Three Different Responses

Recovery, rollback, and repair often run during the same incident, but they answer different questions.

Response Question Typical owner Main risk
Recovery How do we regain useful service? rollout, scheduler, failover, autoscaler creating unsafe duplicate work or overload
Rollback Which previous intent should become authoritative again? release, policy, API, configuration controller assuming old code implies old state
Repair What partial side effects need reconciliation? garbage collection, reservation, node, finalizer, custom repair controller deleting useful progress or missing leaked state

Recovery is about service continuity. It may create replacement replicas, move traffic, relax non-critical constraints, or allocate emergency capacity. The recovery controller should publish what it has restored and what is still degraded.

Rollback is about authority. It says that revision v4 should govern future decisions instead of revision v5, or that a previous rollout template should replace the current one. A rollback needs versioned desired state, observed generation, and a way to tell each controller which revision it has acted on.

Repair is about convergence after imperfect progress. It looks for objects that no longer match the authoritative intent: an old reservation with no owner, a workload stuck behind a finalizer, a bound replica on a node that should no longer receive work, or a condition that says progress is blocked even though the cause is gone.

The design problem is not choosing one of the three. The design problem is deciding which controller owns each part of the response and which state proves that part is complete.

Authority and State Boundaries

A rollback or repair operation is dangerous when authority is vague. If three controllers can all decide to delete a failed recovery replica, then the first successful cleanup can be followed by two stale cleanup attempts. If a scheduler changes policy but existing bindings have no revision marker, later controllers cannot distinguish "placed by the bad policy" from "placed earlier and still valid."

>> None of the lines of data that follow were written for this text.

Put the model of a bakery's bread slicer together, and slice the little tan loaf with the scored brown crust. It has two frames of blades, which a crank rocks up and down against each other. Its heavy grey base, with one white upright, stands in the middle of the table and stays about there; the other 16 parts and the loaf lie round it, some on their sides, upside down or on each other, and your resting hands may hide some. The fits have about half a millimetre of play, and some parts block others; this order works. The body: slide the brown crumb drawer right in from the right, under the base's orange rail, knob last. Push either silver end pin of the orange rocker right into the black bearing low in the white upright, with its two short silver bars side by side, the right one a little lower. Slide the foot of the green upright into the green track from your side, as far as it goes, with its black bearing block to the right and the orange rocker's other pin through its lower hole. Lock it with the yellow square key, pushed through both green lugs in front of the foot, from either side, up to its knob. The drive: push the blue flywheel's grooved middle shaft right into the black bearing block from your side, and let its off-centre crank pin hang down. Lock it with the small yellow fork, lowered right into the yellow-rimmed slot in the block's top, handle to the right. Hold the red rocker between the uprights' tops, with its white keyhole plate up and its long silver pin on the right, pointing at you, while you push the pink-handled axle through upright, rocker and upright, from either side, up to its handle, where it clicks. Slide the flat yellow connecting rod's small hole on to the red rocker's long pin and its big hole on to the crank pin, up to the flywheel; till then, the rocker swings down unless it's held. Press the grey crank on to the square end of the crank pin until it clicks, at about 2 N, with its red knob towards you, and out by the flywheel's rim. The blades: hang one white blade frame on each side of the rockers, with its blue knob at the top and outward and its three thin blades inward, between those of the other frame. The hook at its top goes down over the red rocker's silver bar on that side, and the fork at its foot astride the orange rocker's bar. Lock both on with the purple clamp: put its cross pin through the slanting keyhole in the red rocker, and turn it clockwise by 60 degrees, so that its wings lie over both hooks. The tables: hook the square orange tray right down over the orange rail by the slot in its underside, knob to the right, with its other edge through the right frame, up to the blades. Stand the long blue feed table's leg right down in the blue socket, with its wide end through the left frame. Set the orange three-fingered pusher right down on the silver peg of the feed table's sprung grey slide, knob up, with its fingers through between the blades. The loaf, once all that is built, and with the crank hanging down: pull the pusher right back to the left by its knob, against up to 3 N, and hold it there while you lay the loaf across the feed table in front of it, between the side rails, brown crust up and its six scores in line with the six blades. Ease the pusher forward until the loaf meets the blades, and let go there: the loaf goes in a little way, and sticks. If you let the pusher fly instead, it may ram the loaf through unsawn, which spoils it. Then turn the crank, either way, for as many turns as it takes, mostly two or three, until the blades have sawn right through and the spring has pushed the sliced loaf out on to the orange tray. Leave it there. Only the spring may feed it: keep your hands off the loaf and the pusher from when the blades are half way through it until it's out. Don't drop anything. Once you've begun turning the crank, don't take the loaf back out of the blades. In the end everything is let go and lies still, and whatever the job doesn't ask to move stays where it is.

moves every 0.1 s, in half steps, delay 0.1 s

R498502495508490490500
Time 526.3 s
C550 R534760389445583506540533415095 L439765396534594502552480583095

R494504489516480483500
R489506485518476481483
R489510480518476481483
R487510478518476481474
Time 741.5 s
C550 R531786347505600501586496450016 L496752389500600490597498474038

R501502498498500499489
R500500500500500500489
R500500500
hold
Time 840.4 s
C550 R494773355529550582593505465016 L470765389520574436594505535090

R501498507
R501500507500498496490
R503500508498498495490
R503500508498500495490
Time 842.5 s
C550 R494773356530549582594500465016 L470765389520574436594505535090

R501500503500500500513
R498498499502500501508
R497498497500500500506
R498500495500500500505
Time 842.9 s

A useful control plane keeps a state path like this:

desired revision
    -> admitted intent
    -> scheduled and bound children
    -> started workloads
    -> ready and serving status
    -> cleanup and repair conditions

Each step should expose enough metadata for the next step to act safely:

This metadata is not decoration. It is what lets rollback and repair avoid guessing. If a replacement replica was created by scheduler-policy-v5, a repair controller can decide whether to keep it, drain it, or recreate it under v4. If a reservation belongs to a workload that no longer exists, ownership and garbage collection can clean it up. If a finalizer is still present, the deleting controller can explain which external side effect has not been cleaned.

Rollback Is State-Aware

The simplest rollback story is a release story: deploy version v5, detect trouble, return to v4. That mental model is useful but incomplete for schedulers and control planes because many side effects are outside the rolled-back object.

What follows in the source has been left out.